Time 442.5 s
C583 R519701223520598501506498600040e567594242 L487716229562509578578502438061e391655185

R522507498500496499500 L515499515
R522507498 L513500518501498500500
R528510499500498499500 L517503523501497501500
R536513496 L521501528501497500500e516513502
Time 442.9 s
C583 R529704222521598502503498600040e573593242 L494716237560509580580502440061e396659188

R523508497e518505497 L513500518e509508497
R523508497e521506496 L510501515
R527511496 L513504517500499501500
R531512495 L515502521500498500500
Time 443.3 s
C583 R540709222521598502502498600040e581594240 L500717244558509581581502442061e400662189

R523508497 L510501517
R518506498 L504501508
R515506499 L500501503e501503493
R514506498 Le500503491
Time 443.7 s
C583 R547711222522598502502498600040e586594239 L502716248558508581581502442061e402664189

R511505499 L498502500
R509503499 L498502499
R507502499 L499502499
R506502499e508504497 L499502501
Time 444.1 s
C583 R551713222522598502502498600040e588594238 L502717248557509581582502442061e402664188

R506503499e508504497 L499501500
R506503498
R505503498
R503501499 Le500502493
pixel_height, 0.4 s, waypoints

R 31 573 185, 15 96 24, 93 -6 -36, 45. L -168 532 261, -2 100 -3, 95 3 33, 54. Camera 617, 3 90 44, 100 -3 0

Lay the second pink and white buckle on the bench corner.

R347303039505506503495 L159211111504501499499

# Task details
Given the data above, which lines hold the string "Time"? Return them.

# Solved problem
Time 442.5 s
Time 442.9 s
Time 443.3 s
Time 443.7 s
Time 444.1 s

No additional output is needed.